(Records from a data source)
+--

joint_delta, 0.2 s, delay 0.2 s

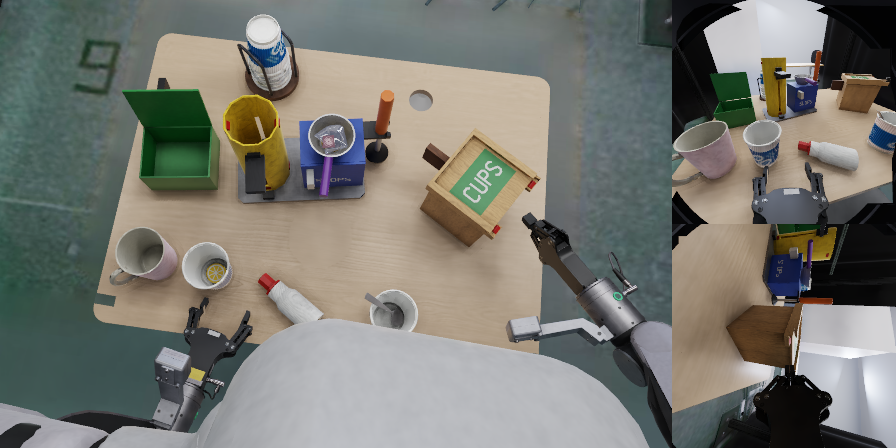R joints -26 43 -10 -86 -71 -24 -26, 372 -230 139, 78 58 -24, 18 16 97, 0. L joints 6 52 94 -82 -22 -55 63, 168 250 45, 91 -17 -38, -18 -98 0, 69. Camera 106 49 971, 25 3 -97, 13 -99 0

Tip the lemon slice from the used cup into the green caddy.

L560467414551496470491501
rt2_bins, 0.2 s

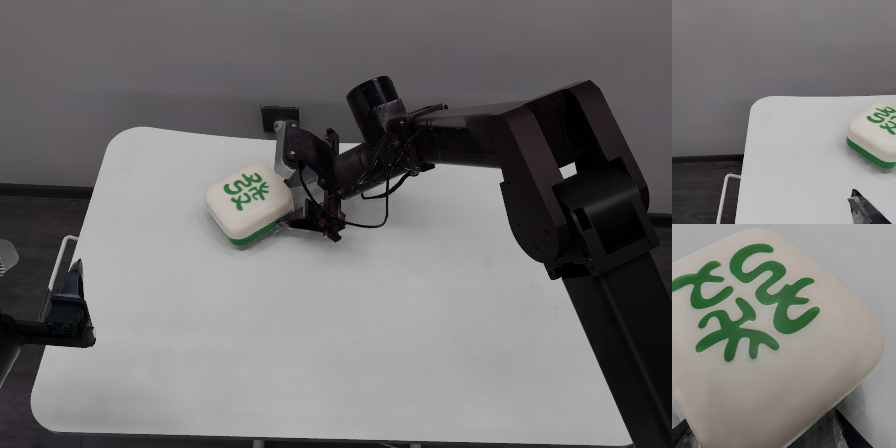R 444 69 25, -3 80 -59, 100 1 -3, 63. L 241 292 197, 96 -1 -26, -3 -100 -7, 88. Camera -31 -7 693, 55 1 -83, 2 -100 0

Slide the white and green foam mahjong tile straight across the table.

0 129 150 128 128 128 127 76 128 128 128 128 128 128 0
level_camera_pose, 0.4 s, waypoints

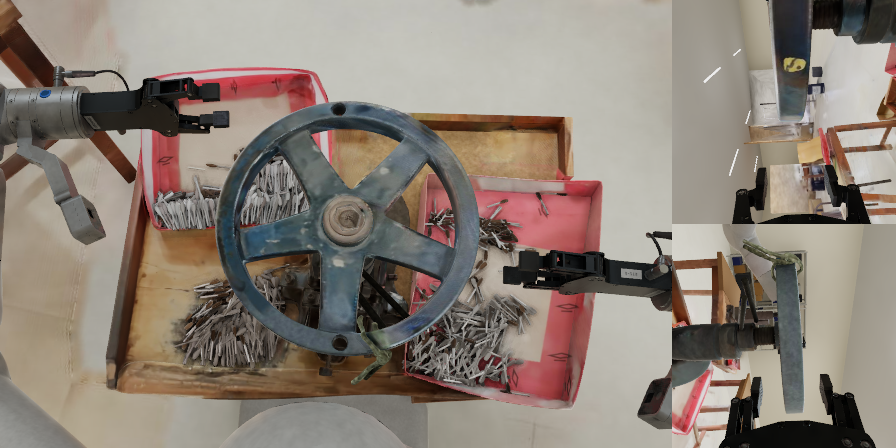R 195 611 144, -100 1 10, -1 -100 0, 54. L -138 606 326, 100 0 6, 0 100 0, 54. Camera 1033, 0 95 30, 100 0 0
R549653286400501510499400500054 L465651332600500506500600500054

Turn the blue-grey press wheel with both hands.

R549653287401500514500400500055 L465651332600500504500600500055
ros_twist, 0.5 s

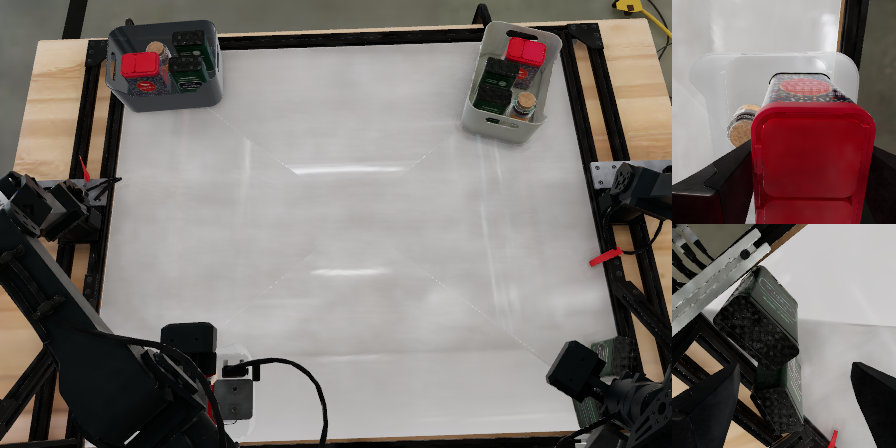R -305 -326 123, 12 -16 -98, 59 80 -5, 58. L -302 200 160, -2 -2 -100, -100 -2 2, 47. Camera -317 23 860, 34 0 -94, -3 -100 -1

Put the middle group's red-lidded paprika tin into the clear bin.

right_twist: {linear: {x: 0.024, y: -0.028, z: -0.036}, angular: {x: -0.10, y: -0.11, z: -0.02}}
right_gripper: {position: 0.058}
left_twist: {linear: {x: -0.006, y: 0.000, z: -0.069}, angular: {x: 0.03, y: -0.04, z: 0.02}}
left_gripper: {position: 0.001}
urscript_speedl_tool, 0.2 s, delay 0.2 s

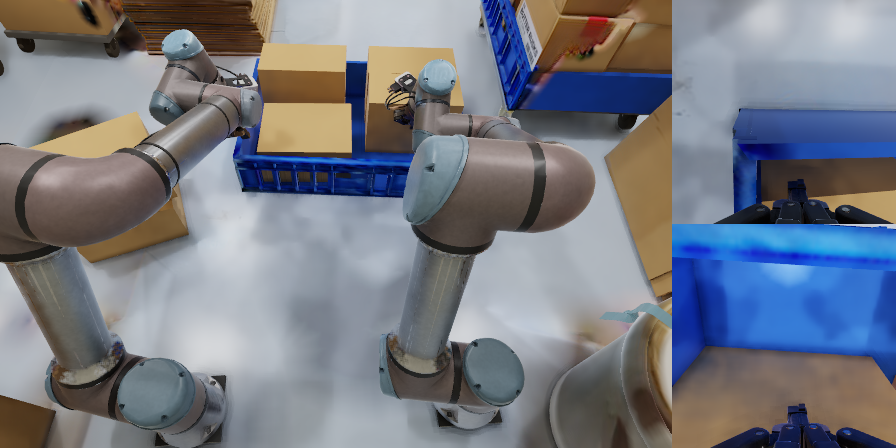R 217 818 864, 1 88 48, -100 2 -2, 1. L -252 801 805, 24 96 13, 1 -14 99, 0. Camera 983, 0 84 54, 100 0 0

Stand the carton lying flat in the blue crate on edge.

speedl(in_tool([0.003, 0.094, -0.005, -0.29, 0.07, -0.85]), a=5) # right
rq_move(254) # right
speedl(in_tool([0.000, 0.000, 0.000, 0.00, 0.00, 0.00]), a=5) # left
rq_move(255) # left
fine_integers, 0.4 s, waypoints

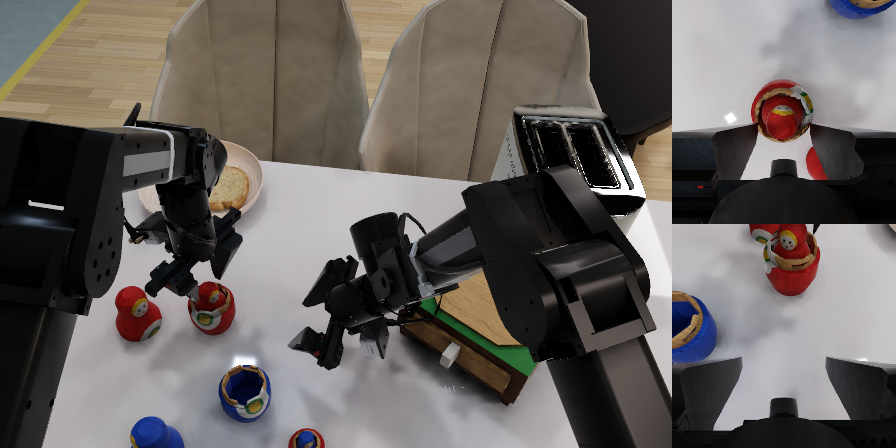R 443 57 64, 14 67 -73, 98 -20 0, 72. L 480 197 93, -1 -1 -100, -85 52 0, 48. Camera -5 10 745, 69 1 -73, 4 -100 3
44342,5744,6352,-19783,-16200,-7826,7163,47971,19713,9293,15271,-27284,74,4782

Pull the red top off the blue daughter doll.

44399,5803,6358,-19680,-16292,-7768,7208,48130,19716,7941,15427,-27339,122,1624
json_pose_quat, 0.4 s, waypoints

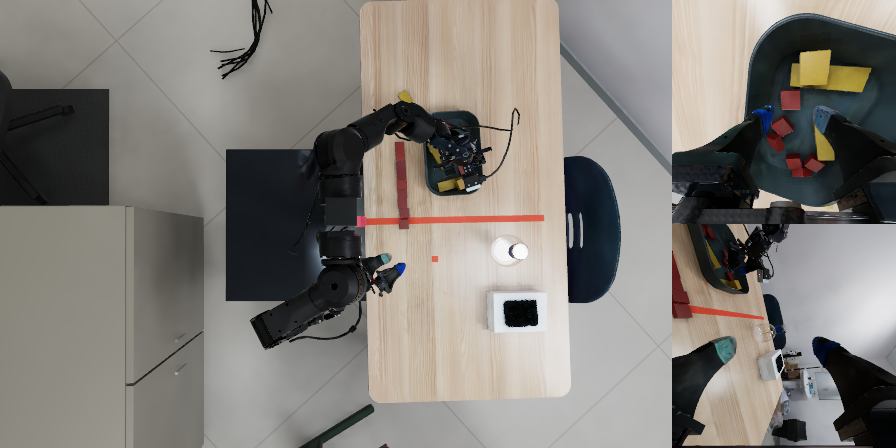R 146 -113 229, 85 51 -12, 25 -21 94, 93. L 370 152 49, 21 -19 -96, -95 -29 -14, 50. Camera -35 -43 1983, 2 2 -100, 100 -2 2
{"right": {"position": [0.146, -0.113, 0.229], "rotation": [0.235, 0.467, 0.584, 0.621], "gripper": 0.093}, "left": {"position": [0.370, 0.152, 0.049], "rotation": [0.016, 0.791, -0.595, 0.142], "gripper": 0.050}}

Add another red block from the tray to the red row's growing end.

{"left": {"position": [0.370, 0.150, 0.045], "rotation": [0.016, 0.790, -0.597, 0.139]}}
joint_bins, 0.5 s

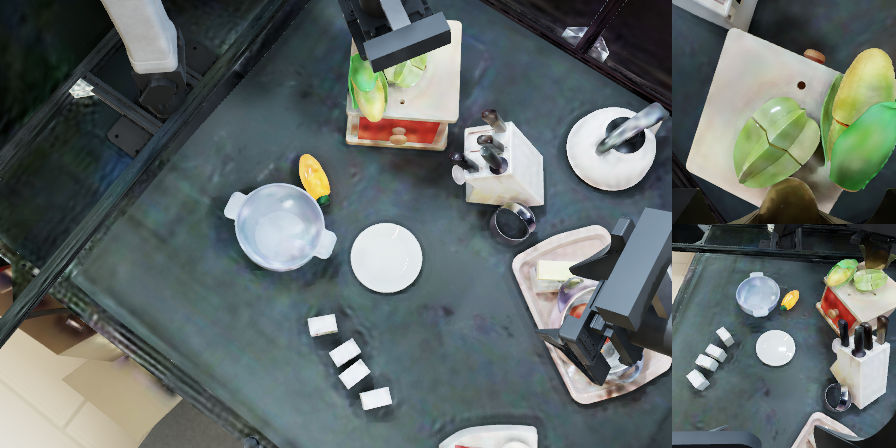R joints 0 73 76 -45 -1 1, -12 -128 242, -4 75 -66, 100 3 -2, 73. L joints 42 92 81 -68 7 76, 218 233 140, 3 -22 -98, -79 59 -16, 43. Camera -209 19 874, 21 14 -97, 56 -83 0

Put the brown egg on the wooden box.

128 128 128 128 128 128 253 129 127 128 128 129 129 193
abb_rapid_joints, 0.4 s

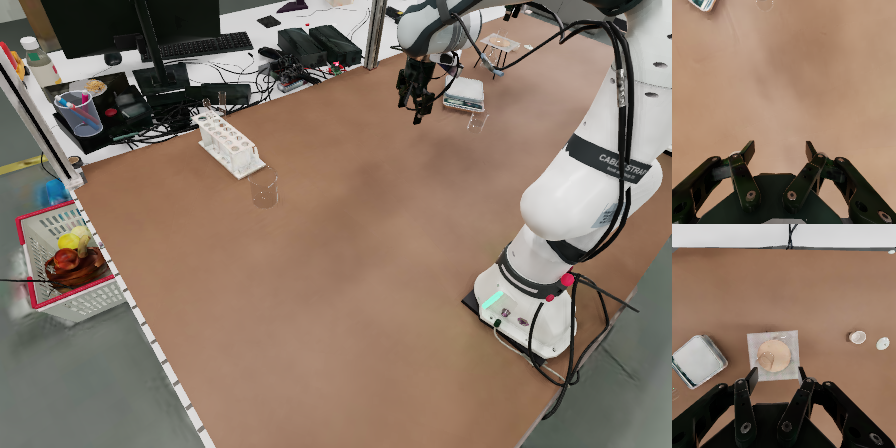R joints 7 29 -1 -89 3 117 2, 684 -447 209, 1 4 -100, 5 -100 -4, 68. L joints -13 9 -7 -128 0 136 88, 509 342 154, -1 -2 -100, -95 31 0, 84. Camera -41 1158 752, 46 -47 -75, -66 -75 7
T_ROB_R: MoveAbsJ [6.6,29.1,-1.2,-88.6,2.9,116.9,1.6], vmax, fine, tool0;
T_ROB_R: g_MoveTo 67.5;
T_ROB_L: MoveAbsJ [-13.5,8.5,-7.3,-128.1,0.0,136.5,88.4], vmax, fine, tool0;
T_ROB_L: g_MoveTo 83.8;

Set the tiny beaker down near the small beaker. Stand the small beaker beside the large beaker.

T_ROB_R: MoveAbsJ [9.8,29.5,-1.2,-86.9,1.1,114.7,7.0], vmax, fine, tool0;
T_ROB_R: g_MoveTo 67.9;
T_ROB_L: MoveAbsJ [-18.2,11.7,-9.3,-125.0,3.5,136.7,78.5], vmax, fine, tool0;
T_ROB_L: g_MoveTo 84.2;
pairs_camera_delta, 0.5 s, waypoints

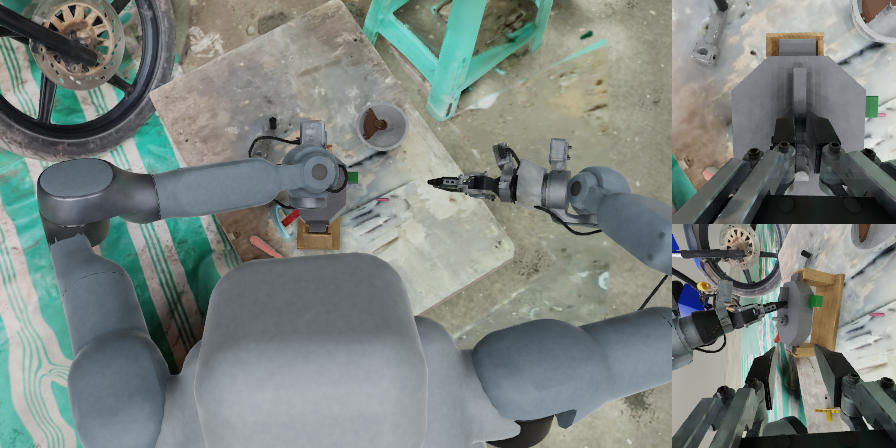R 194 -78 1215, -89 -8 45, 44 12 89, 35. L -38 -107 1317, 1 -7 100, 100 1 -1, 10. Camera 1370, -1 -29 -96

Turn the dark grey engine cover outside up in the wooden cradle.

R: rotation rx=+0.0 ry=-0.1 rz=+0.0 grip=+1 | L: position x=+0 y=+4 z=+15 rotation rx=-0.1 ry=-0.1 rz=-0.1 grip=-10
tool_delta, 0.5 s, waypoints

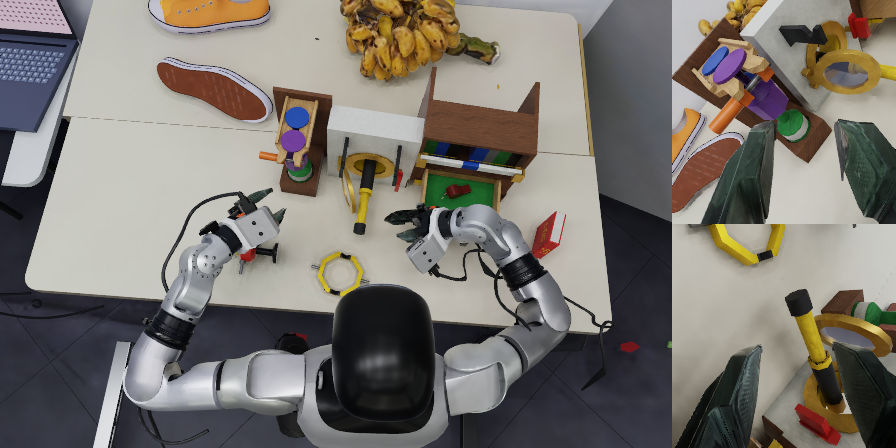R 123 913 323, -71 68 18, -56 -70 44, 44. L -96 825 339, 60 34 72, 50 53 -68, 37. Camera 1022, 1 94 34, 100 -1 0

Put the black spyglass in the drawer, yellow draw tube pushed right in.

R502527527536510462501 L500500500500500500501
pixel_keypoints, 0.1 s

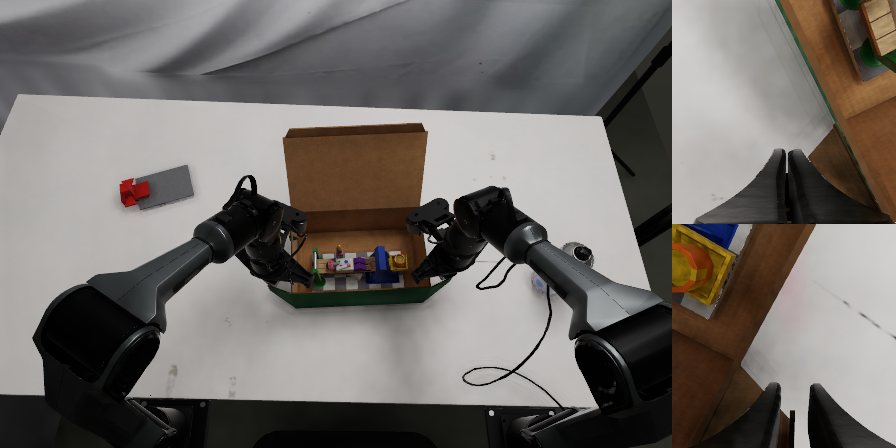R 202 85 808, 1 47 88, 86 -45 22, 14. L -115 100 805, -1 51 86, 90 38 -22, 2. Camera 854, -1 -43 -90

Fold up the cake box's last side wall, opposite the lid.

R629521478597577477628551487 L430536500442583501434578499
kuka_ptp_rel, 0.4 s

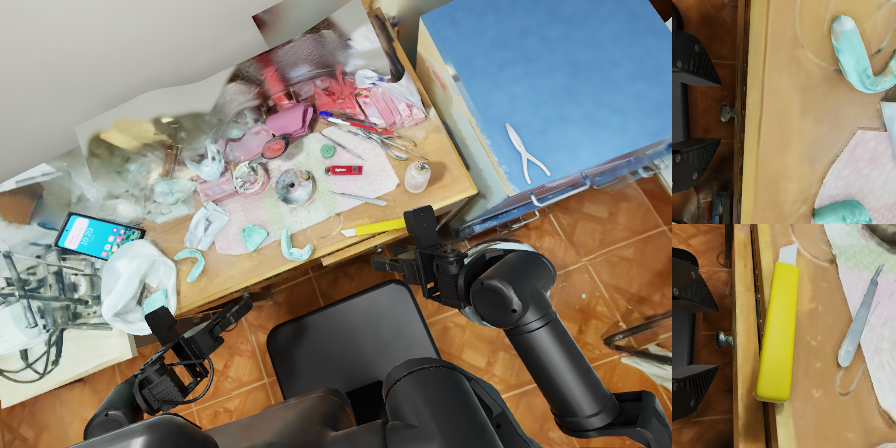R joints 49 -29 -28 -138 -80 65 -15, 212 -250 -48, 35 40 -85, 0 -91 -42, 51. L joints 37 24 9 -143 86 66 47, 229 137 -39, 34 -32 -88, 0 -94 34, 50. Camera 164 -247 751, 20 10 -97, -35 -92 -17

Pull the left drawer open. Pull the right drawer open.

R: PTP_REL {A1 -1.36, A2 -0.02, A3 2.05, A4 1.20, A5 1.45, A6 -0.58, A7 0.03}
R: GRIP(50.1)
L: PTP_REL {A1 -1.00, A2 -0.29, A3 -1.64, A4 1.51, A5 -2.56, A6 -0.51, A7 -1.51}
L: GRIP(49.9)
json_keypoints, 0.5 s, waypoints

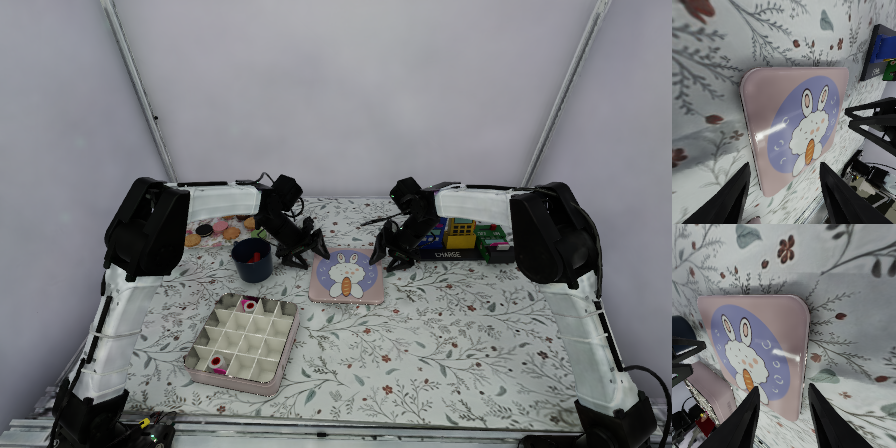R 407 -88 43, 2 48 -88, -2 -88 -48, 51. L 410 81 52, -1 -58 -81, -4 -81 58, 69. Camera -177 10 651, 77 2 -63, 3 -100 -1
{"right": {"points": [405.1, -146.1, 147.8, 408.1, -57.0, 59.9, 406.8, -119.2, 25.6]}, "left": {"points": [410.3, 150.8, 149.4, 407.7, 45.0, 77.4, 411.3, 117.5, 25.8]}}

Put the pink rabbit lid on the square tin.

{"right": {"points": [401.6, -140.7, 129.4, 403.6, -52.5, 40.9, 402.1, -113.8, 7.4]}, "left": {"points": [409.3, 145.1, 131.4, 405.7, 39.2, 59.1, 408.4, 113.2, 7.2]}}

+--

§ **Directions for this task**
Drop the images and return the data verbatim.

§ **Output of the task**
joint_delta, 0.2 s, delay 0.2 s

R joints -26 43 -10 -86 -71 -24 -26, 372 -230 139, 78 58 -24, 18 16 97, 0. L joints 6 52 94 -82 -22 -55 63, 168 250 45, 91 -17 -38, -18 -98 0, 69. Camera 106 49 971, 25 3 -97, 13 -99 0

Tip the lemon slice from the used cup into the green caddy.

L560467414551496470491501
rt2_bins, 0.2 s

R 444 69 25, -3 80 -59, 100 1 -3, 63. L 241 292 197, 96 -1 -26, -3 -100 -7, 88. Camera -31 -7 693, 55 1 -83, 2 -100 0

Slide the white and green foam mahjong tile straight across the table.

0 129 150 128 128 128 127 76 128 128 128 128 128 128 0
level_camera_pose, 0.4 s, waypoints

R 195 611 144, -100 1 10, -1 -100 0, 54. L -138 606 326, 100 0 6, 0 100 0, 54. Camera 1033, 0 95 30, 100 0 0
R549653286400501510499400500054 L465651332600500506500600500054

Turn the blue-grey press wheel with both hands.

R549653287401500514500400500055 L465651332600500504500600500055
ros_twist, 0.5 s

R -305 -326 123, 12 -16 -98, 59 80 -5, 58. L -302 200 160, -2 -2 -100, -100 -2 2, 47. Camera -317 23 860, 34 0 -94, -3 -100 -1

Put the middle group's red-lidded paprika tin into the clear bin.

right_twist: {linear: {x: 0.024, y: -0.028, z: -0.036}, angular: {x: -0.10, y: -0.11, z: -0.02}}
right_gripper: {position: 0.058}
left_twist: {linear: {x: -0.006, y: 0.000, z: -0.069}, angular: {x: 0.03, y: -0.04, z: 0.02}}
left_gripper: {position: 0.001}
urscript_speedl_tool, 0.2 s, delay 0.2 s

R 217 818 864, 1 88 48, -100 2 -2, 1. L -252 801 805, 24 96 13, 1 -14 99, 0. Camera 983, 0 84 54, 100 0 0

Stand the carton lying flat in the blue crate on edge.

speedl(in_tool([0.003, 0.094, -0.005, -0.29, 0.07, -0.85]), a=5) # right
rq_move(254) # right
speedl(in_tool([0.000, 0.000, 0.000, 0.00, 0.00, 0.00]), a=5) # left
rq_move(255) # left
fine_integers, 0.4 s, waypoints

R 443 57 64, 14 67 -73, 98 -20 0, 72. L 480 197 93, -1 -1 -100, -85 52 0, 48. Camera -5 10 745, 69 1 -73, 4 -100 3
44342,5744,6352,-19783,-16200,-7826,7163,47971,19713,9293,15271,-27284,74,4782

Pull the red top off the blue daughter doll.

44399,5803,6358,-19680,-16292,-7768,7208,48130,19716,7941,15427,-27339,122,1624
json_pose_quat, 0.4 s, waypoints

R 146 -113 229, 85 51 -12, 25 -21 94, 93. L 370 152 49, 21 -19 -96, -95 -29 -14, 50. Camera -35 -43 1983, 2 2 -100, 100 -2 2
{"right": {"position": [0.146, -0.113, 0.229], "rotation": [0.235, 0.467, 0.584, 0.621], "gripper": 0.093}, "left": {"position": [0.370, 0.152, 0.049], "rotation": [0.016, 0.791, -0.595, 0.142], "gripper": 0.050}}

Add another red block from the tray to the red row's growing end.

{"left": {"position": [0.370, 0.150, 0.045], "rotation": [0.016, 0.790, -0.597, 0.139]}}
joint_bins, 0.5 s

R joints 0 73 76 -45 -1 1, -12 -128 242, -4 75 -66, 100 3 -2, 73. L joints 42 92 81 -68 7 76, 218 233 140, 3 -22 -98, -79 59 -16, 43. Camera -209 19 874, 21 14 -97, 56 -83 0

Put the brown egg on the wooden box.

128 128 128 128 128 128 253 129 127 128 128 129 129 193
abb_rapid_joints, 0.4 s

R joints 7 29 -1 -89 3 117 2, 684 -447 209, 1 4 -100, 5 -100 -4, 68. L joints -13 9 -7 -128 0 136 88, 509 342 154, -1 -2 -100, -95 31 0, 84. Camera -41 1158 752, 46 -47 -75, -66 -75 7
T_ROB_R: MoveAbsJ [6.6,29.1,-1.2,-88.6,2.9,116.9,1.6], vmax, fine, tool0;
T_ROB_R: g_MoveTo 67.5;
T_ROB_L: MoveAbsJ [-13.5,8.5,-7.3,-128.1,0.0,136.5,88.4], vmax, fine, tool0;
T_ROB_L: g_MoveTo 83.8;

Set the tiny beaker down near the small beaker. Stand the small beaker beside the large beaker.

T_ROB_R: MoveAbsJ [9.8,29.5,-1.2,-86.9,1.1,114.7,7.0], vmax, fine, tool0;
T_ROB_R: g_MoveTo 67.9;
T_ROB_L: MoveAbsJ [-18.2,11.7,-9.3,-125.0,3.5,136.7,78.5], vmax, fine, tool0;
T_ROB_L: g_MoveTo 84.2;
pairs_camera_delta, 0.5 s, waypoints

R 194 -78 1215, -89 -8 45, 44 12 89, 35. L -38 -107 1317, 1 -7 100, 100 1 -1, 10. Camera 1370, -1 -29 -96

Turn the dark grey engine cover outside up in the wooden cradle.

R: rotation rx=+0.0 ry=-0.1 rz=+0.0 grip=+1 | L: position x=+0 y=+4 z=+15 rotation rx=-0.1 ry=-0.1 rz=-0.1 grip=-10
tool_delta, 0.5 s, waypoints

R 123 913 323, -71 68 18, -56 -70 44, 44. L -96 825 339, 60 34 72, 50 53 -68, 37. Camera 1022, 1 94 34, 100 -1 0

Put the black spyglass in the drawer, yellow draw tube pushed right in.

R502527527536510462501 L500500500500500500501
pixel_keypoints, 0.1 s

R 202 85 808, 1 47 88, 86 -45 22, 14. L -115 100 805, -1 51 86, 90 38 -22, 2. Camera 854, -1 -43 -90

Fold up the cake box's last side wall, opposite the lid.

R629521478597577477628551487 L430536500442583501434578499
kuka_ptp_rel, 0.4 s

R joints 49 -29 -28 -138 -80 65 -15, 212 -250 -48, 35 40 -85, 0 -91 -42, 51. L joints 37 24 9 -143 86 66 47, 229 137 -39, 34 -32 -88, 0 -94 34, 50. Camera 164 -247 751, 20 10 -97, -35 -92 -17

Pull the left drawer open. Pull the right drawer open.

R: PTP_REL {A1 -1.36, A2 -0.02, A3 2.05, A4 1.20, A5 1.45, A6 -0.58, A7 0.03}
R: GRIP(50.1)
L: PTP_REL {A1 -1.00, A2 -0.29, A3 -1.64, A4 1.51, A5 -2.56, A6 -0.51, A7 -1.51}
L: GRIP(49.9)
json_keypoints, 0.5 s, waypoints

R 407 -88 43, 2 48 -88, -2 -88 -48, 51. L 410 81 52, -1 -58 -81, -4 -81 58, 69. Camera -177 10 651, 77 2 -63, 3 -100 -1
{"right": {"points": [405.1, -146.1, 147.8, 408.1, -57.0, 59.9, 406.8, -119.2, 25.6]}, "left": {"points": [410.3, 150.8, 149.4, 407.7, 45.0, 77.4, 411.3, 117.5, 25.8]}}

Put the pink rabbit lid on the square tin.

{"right": {"points": [401.6, -140.7, 129.4, 403.6, -52.5, 40.9, 402.1, -113.8, 7.4]}, "left": {"points": [409.3, 145.1, 131.4, 405.7, 39.2, 59.1, 408.4, 113.2, 7.2]}}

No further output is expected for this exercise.